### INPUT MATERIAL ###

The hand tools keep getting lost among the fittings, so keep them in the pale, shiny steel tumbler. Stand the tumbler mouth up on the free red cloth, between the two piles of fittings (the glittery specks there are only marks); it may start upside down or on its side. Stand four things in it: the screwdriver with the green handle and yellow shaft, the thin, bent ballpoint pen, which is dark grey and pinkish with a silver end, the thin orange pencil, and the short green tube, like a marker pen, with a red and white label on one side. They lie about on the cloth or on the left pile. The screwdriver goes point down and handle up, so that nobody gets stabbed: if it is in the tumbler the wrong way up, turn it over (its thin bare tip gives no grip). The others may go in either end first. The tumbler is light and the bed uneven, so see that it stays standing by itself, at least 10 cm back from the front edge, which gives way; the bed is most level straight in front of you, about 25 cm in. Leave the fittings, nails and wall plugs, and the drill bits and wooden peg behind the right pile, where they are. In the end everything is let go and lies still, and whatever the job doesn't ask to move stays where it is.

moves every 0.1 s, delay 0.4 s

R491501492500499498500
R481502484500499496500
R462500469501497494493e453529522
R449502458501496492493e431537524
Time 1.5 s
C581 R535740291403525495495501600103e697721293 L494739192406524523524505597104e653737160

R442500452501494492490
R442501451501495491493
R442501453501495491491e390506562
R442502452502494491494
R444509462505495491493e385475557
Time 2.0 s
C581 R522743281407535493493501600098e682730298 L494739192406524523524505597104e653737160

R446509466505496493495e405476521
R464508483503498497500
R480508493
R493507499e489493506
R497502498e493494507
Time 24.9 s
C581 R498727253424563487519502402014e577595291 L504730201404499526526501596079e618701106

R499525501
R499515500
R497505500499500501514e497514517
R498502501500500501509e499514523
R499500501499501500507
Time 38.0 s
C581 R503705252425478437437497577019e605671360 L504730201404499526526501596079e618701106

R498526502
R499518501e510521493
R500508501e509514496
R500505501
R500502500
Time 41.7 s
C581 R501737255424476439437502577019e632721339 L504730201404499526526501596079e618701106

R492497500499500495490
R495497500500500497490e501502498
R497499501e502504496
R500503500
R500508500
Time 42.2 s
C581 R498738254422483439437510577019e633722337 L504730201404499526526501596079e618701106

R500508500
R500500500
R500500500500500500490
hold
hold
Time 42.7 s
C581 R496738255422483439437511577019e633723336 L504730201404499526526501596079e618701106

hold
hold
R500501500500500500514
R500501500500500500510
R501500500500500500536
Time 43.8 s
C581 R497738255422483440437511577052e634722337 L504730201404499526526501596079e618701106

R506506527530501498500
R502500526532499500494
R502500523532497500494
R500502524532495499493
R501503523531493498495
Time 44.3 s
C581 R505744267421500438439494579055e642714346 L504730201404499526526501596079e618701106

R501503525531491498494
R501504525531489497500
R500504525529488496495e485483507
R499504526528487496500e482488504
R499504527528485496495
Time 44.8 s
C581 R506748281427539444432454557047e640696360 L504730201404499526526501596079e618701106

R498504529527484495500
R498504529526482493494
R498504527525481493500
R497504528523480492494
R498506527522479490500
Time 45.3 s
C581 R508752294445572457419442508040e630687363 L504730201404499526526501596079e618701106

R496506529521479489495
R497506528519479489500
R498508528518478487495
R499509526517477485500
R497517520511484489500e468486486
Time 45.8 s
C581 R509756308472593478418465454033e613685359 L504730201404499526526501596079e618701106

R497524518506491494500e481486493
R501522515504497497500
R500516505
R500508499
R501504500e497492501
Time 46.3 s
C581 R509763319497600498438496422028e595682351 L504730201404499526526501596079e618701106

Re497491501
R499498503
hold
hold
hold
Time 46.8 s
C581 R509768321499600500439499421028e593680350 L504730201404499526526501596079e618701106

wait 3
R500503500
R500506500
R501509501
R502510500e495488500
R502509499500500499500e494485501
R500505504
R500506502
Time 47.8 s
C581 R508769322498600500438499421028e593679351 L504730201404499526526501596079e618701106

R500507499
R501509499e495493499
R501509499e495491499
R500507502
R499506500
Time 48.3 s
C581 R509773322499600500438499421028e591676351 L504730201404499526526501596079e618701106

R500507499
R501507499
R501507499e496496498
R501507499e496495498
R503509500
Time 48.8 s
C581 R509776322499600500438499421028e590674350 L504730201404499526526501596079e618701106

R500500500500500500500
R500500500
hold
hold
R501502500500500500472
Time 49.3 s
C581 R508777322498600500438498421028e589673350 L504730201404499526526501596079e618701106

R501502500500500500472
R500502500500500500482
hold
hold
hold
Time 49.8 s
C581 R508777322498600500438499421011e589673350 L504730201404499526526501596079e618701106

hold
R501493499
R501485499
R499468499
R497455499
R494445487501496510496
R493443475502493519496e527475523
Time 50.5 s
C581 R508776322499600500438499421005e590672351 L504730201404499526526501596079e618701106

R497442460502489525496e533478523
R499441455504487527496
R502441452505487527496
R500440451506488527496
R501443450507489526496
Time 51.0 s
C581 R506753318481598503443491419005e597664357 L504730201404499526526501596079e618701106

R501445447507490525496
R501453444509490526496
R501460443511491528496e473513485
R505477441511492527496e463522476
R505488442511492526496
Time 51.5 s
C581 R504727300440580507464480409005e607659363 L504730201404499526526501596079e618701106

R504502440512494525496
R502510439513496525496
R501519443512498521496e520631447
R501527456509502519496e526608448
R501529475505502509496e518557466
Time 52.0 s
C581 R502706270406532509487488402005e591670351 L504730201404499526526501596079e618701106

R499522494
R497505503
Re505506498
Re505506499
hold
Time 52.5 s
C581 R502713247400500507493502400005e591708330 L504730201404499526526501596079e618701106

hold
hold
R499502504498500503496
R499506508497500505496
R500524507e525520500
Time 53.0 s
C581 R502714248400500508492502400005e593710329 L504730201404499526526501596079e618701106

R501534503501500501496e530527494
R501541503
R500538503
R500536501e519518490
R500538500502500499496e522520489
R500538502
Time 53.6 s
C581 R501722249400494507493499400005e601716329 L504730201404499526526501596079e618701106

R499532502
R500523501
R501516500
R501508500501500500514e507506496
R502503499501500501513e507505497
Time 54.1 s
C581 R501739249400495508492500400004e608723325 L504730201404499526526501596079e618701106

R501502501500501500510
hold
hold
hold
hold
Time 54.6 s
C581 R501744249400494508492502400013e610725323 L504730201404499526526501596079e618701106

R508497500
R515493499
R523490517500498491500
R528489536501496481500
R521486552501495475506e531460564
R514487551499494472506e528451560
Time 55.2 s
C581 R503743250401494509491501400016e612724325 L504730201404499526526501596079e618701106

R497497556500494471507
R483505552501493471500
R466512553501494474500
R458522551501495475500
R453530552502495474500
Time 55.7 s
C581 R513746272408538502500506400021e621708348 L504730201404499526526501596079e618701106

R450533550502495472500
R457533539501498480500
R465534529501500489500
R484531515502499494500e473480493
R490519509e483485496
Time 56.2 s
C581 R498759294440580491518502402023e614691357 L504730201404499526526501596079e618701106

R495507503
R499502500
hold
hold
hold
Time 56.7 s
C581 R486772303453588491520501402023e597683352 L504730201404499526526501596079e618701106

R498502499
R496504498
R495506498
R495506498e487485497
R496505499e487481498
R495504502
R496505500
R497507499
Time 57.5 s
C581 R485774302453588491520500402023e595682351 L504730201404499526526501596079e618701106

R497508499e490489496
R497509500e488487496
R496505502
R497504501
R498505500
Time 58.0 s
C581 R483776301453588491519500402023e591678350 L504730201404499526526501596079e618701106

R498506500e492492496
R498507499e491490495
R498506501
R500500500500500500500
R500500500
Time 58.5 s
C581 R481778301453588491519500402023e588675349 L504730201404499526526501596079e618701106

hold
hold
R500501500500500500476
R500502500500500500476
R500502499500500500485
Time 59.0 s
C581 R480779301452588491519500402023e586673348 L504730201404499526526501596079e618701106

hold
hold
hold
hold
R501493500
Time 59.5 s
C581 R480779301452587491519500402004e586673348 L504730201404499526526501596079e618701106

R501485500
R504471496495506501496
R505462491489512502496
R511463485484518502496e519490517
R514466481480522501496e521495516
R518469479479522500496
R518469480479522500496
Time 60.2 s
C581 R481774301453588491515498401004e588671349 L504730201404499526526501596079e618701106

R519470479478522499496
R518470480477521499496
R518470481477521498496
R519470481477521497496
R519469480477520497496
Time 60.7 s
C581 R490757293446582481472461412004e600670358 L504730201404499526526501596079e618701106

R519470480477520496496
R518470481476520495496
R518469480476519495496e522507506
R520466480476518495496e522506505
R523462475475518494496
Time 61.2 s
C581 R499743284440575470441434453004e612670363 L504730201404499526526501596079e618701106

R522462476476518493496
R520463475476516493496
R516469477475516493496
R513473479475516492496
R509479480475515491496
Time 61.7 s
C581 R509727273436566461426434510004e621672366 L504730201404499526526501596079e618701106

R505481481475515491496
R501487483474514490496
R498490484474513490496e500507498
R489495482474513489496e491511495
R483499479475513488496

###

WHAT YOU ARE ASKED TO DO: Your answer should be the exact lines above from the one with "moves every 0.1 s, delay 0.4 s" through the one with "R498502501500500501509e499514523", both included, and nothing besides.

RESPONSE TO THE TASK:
moves every 0.1 s, delay 0.4 s

R491501492500499498500
R481502484500499496500
R462500469501497494493e453529522
R449502458501496492493e431537524
Time 1.5 s
C581 R535740291403525495495501600103e697721293 L494739192406524523524505597104e653737160

R442500452501494492490
R442501451501495491493
R442501453501495491491e390506562
R442502452502494491494
R444509462505495491493e385475557
Time 2.0 s
C581 R522743281407535493493501600098e682730298 L494739192406524523524505597104e653737160

R446509466505496493495e405476521
R464508483503498497500
R480508493
R493507499e489493506
R497502498e493494507
Time 24.9 s
C581 R498727253424563487519502402014e577595291 L504730201404499526526501596079e618701106

R499525501
R499515500
R497505500499500501514e497514517
R498502501500500501509e499514523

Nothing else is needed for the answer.